Contactée, l’OACI répond par une sorte de «Circulez, il n’y a rien à voir!»: «Les experts de l’OACI et de l’ISO ont examiné de manière approfondie ces recherches et leur analyse initiale est qu’elles ne sont pas liées aux spécifications du Doc 9303 dans leur version actuelle», expliquent dans deux e-mails successifs les deux directeurs de la communication de l’organisation, Anthony Philbin et William Raillant-Clark.

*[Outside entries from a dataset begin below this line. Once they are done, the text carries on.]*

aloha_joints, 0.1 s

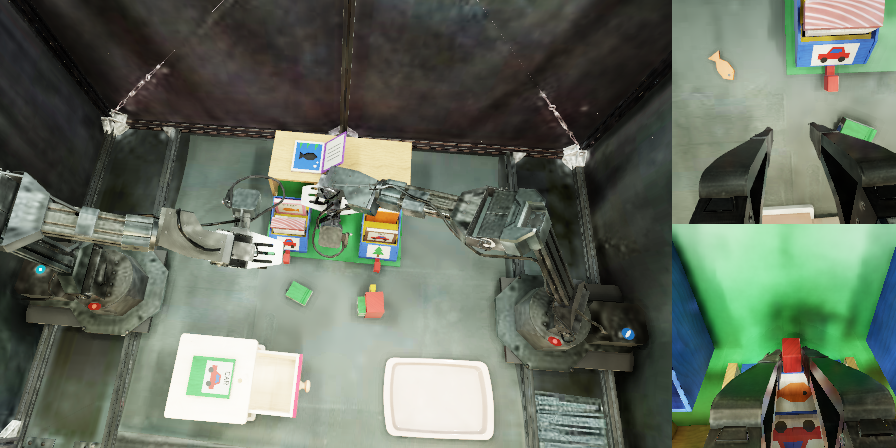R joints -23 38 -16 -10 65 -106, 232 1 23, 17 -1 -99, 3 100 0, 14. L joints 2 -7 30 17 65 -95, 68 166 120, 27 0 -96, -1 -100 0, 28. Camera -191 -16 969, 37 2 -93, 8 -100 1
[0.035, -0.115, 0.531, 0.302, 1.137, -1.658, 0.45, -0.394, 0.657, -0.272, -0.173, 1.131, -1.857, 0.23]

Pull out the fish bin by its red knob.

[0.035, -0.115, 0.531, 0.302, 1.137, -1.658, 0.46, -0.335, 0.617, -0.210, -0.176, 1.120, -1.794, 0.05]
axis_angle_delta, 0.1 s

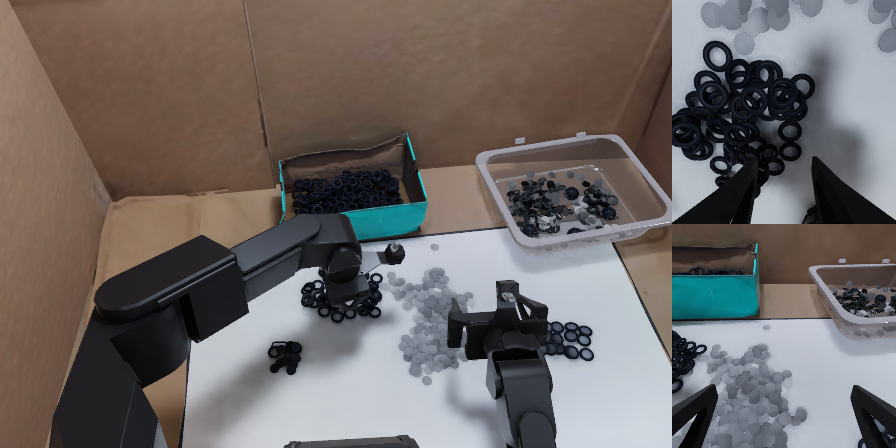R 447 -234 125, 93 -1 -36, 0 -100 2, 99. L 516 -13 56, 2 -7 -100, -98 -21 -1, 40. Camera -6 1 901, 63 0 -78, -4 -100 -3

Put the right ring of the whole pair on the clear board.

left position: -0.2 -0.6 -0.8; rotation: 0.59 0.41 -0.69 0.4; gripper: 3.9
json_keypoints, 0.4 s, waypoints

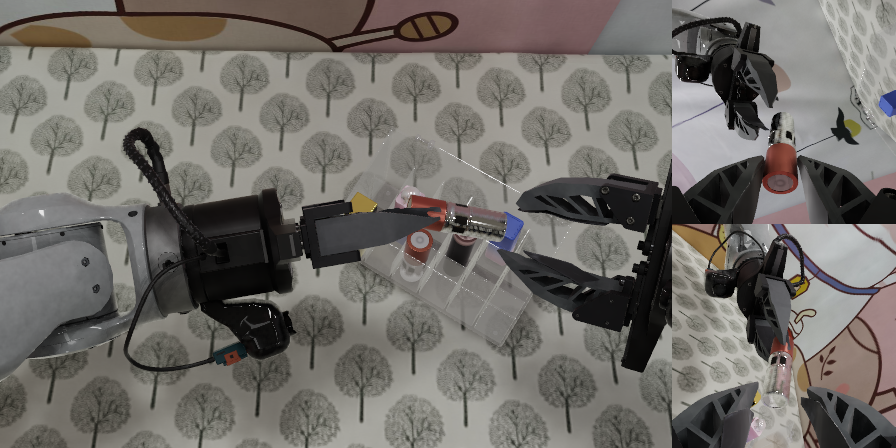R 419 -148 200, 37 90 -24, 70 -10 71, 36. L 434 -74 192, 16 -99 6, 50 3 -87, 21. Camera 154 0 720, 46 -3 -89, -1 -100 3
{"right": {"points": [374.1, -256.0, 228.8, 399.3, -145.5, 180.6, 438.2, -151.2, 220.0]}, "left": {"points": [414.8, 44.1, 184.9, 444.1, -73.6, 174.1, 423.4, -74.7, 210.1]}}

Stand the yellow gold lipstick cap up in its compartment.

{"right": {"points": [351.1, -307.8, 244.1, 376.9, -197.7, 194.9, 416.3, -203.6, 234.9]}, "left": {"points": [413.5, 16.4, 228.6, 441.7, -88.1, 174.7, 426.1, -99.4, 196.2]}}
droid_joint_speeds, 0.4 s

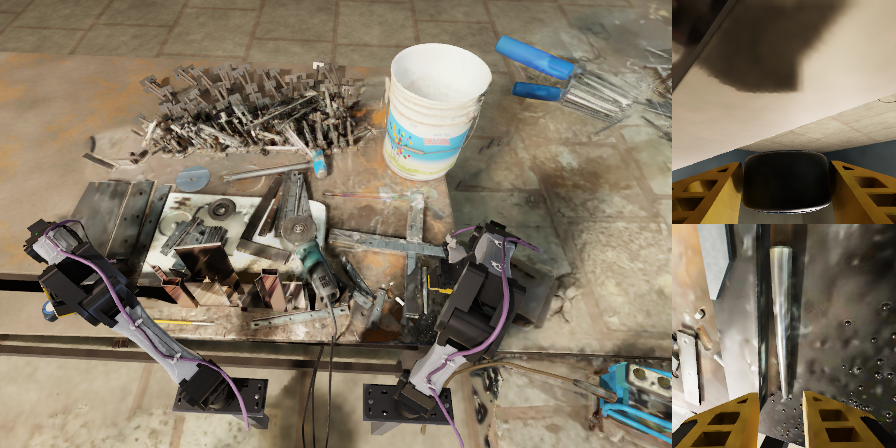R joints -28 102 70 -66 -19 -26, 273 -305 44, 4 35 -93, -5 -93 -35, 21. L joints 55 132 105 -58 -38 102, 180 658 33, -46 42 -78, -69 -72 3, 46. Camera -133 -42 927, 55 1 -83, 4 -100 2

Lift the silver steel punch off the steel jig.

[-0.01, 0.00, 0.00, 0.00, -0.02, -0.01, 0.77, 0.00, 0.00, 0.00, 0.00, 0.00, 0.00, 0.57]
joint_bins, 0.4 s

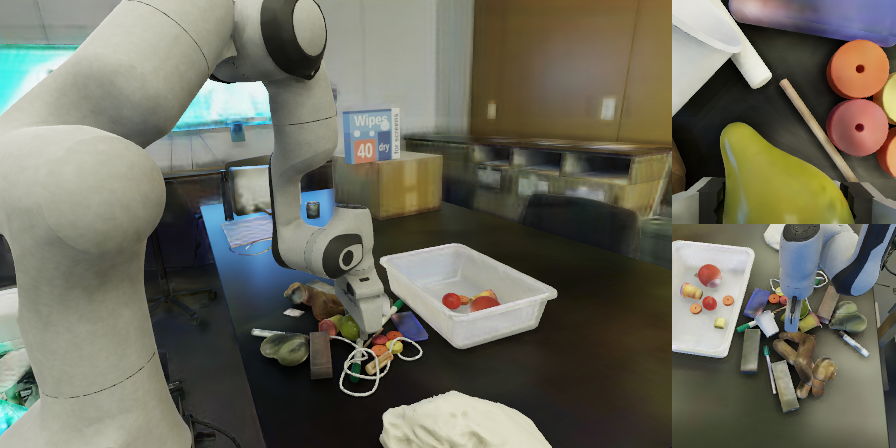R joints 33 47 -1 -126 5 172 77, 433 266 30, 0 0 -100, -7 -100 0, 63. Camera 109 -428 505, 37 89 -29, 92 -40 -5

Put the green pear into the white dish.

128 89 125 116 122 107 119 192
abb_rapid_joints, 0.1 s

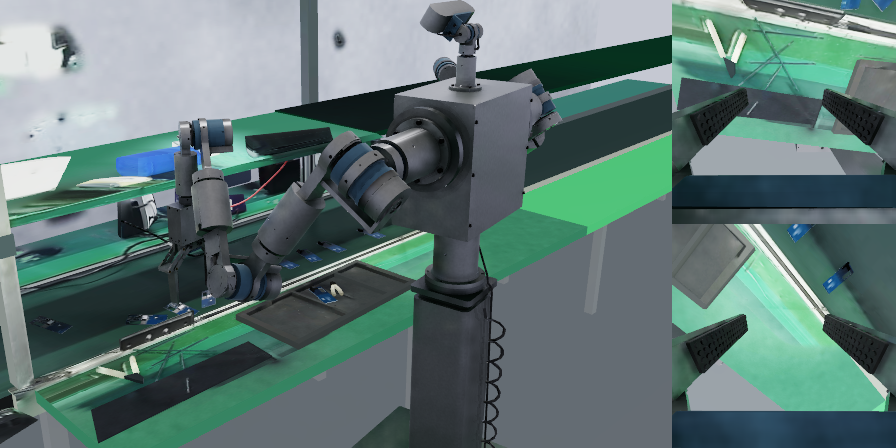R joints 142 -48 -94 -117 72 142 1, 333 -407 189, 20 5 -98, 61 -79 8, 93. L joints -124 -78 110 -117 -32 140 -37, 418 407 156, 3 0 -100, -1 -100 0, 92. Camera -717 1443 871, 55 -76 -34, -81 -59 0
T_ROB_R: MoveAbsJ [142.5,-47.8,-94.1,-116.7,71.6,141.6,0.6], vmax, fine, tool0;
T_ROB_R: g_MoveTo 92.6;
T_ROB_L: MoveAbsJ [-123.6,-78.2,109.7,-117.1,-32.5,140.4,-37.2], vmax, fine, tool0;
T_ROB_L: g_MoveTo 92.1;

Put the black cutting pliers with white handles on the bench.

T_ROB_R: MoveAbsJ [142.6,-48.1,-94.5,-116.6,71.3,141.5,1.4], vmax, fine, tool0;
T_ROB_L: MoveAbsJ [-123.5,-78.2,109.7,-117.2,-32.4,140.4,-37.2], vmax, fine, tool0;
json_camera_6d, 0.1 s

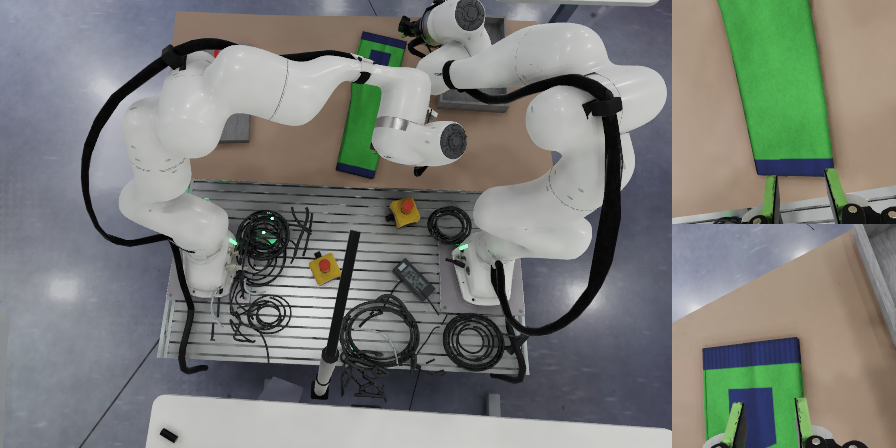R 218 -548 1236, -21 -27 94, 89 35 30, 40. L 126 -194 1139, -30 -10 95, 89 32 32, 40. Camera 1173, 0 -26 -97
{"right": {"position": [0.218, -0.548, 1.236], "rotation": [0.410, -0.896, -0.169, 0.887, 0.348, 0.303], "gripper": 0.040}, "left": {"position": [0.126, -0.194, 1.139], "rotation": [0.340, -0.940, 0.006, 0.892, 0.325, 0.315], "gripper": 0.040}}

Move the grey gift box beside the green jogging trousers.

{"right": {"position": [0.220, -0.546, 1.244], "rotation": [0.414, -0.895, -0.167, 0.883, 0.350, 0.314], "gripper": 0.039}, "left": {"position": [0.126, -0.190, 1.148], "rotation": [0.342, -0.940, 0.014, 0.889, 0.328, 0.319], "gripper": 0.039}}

En Europe, une telle atteinte à la sécurité enfreint probablement les exigences du cadre de protection des données de l’UE. Les gouvernements ont la responsabilité de protéger la vie privée des particuliers et de veiller à ce que les documents officiels soient à l’épreuve des balles contre de telles attaques.
«C’est particulièrement le cas étant donné que les dernières spécifications du Doc 9303 incorporent le protocole PACE, considéré comme une alternative plus sécurisée au protocole BAC», disent les deux porte-parole. Ce que contestent les trois chercheurs du Luxembourg, pour qui ce problème n’a pas été résolu. Selon eux, l’OACI devrait au minimum demander aux fabricants de lecteurs de puces RFID de modifier leurs appareils pour éviter cette fuite potentielle de données.
«Comme la plupart des passeports utilisent aujourd’hui les mêmes normes, cette faille de sécurité a potentiellement un impact mondial», poursuit le Dr Horne. «En Europe, une telle atteinte à la sécurité enfreint probablement les exigences du cadre de protection des données de l’UE. Les gouvernements ont la responsabilité de protéger la vie privée des particuliers et de veiller à ce que les documents officiels soient à l’épreuve des balles contre de telles attaques.»
À l’heure où nous rédigions cet article, le ministère de l’Intérieur nous avait renvoyés vers «le Centre des technologies de l’information de l’État, responsable en la matière,» pour de plus amples informations. Le ministère des Affaires étrangères, responsable des passeports, ne nous avait pas répondu, pas plus que la Commission nationale pour la protection des données.
Tous n’ont découvert ce problème que mercredi. Dans la presse.